Good! It meets our expectations.

In the muda::Logger system, LogProxy can be constructed from a LoggerViewer, which is a very simple object. The object sequence written to LogProxy will not be interrupted by other threads.

In the example above, we printed a dynamic array in a very cumbersome way. In fact, this cumbersome process can be encapsulated into an overload of __device__ LogProxy& operator << (LogProxy& o, ...), just like we printed Eigen Matrix before.

Implementation Details

From this section, we will briefly introduce the implementation details of muda::Logger. If you are not interested in this part, you can skip it boldly.

The muda::Logger system separates the push data and format processes:

push data refers to separating the output object into basic types and pushing them to a specific log buffer. In this process, we do not convert the object into a string.
format refers to converting basic types into formatted strings.

The push data process is completed in the GPU Kernel, and the format process is completed on the CPU (more specifically, we complete it when we call logger.retrieve()).

Though the push data process is atomic, we cannot guarantee that the push data process of different threads will not be interrupted. For example, the dynamic array printing example above. To solve this problem, we can record an ID when pushing data. This ID is called LogProxyID, which increases with the construction of the LogProxy object. We call the combination of "basic type bytecode + LogProxyID" LoggerMetaData. In this way, we know which LogProxy the basic type belongs to when we get each basic type.

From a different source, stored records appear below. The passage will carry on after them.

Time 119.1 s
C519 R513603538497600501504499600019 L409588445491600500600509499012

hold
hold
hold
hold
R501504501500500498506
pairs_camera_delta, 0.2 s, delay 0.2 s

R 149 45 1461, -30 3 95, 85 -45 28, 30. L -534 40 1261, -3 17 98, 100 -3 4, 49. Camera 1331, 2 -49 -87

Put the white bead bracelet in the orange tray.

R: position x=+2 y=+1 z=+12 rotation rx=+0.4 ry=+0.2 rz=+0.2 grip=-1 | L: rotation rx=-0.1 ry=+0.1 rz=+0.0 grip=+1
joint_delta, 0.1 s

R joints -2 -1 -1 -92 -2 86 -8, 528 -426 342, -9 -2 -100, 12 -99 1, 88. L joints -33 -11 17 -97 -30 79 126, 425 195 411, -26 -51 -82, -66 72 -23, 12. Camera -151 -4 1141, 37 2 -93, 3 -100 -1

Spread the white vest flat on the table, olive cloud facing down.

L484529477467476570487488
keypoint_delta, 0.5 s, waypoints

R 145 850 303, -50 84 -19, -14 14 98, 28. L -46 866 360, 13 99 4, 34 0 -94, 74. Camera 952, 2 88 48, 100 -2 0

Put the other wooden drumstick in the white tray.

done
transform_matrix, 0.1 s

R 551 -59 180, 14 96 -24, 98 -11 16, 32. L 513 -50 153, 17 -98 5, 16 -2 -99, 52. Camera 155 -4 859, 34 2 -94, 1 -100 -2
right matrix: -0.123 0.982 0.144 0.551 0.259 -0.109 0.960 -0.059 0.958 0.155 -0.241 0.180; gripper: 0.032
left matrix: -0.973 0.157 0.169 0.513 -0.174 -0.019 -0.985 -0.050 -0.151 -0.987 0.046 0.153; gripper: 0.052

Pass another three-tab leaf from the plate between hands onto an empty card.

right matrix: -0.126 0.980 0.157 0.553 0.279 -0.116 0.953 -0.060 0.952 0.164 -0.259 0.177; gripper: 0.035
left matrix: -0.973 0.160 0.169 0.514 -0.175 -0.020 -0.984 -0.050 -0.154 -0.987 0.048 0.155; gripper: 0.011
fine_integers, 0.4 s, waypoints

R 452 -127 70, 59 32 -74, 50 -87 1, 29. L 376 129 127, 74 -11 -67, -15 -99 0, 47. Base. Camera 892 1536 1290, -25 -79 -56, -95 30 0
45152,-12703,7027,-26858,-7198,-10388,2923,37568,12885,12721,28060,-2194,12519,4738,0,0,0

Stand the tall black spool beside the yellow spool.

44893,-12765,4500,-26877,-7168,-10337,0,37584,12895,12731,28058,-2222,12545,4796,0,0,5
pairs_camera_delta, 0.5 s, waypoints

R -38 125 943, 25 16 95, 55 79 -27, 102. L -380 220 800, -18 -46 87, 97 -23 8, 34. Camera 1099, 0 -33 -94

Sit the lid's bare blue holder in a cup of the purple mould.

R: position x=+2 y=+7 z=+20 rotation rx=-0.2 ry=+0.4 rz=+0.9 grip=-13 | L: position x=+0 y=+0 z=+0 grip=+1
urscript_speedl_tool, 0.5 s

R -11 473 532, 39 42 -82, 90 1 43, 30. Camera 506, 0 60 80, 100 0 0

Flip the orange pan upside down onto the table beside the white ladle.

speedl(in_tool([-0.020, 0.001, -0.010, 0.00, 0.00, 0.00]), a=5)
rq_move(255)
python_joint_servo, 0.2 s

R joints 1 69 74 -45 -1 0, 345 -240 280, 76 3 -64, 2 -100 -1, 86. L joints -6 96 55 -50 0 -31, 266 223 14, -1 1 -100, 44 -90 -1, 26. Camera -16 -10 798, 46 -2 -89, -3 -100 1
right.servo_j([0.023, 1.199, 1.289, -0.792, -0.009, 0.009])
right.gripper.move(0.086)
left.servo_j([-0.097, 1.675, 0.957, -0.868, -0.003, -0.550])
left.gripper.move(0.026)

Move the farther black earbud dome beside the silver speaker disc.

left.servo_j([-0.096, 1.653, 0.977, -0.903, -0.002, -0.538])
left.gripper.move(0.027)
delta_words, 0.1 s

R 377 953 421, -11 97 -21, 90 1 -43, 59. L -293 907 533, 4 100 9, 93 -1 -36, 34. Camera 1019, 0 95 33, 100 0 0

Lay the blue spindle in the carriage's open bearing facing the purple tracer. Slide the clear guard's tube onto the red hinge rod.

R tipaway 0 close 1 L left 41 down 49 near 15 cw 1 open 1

Later, we only need to perform a stable sort on LoggerMetaData when calling logger.retrieve() to restore the print order. For performance reasons, this Stable Sort uses cub::DeviceRadixSort (on the GPU) instead of std::stable_sort.

Summary

muda::Logger allows us to format output objects in the Kernel using << and allows us to overload the format output.`
LogProxy allows us to continuously output a dynamic array and keep the output process uninterrupted.
muda::Logger allows us to send the output result to any std::ostream.

Limitations

But muda::Logger has a fatal flaw:

When a cuda error occurs, if the cuda device cannot be recovered, the content printed in the Kernel cannot be retrieved. But printf can print output before the cuda device fails.